“The Beaver,” director and co-star Jodie Foster’s latest film, is a mental rollercoaster.
The movie, which is only playing at a handful of theaters, stars Academy Award winner Mel Gibson as Walter Black, a husband who has sunk so low in his depression that his wife (Foster) kicks him out.
Walter unsuccessfully attempts suicide, but the unexpected turn comes when he spots a beaver hand puppet in the dumpster outside a liquor store.
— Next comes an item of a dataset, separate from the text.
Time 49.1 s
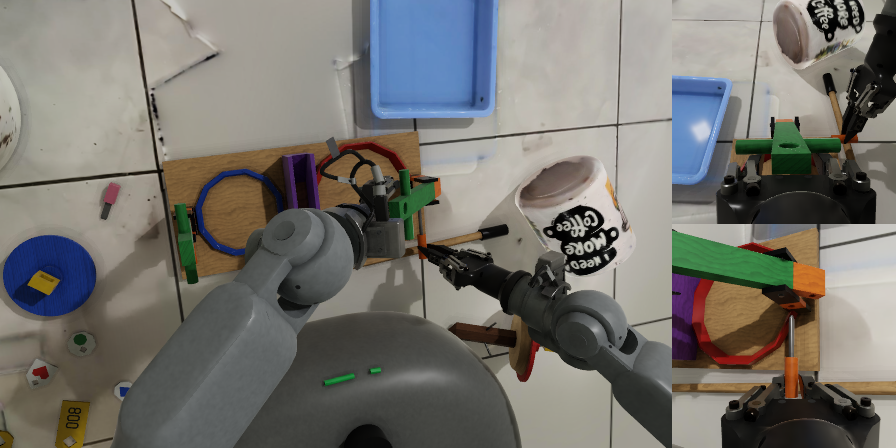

The beaver ends up being his salvation and his doom. Walter starts talking to himself through the hand puppet (with an accent), and it becomes his crutch to help deal with the outside world.
Through the Beaver, Walter is able to reconnect with his wife and youngest son by telling them the hand puppet is a tool his therapist gave him to help deal with depression, since nothing else works.
He does everything with the Beaver, never taking it off: he showers with it, brushes his teeth (and the puppets’), and always uses it to communicate, which leaves little room for Walter to be himself (he even keeps it on during sex with his wife).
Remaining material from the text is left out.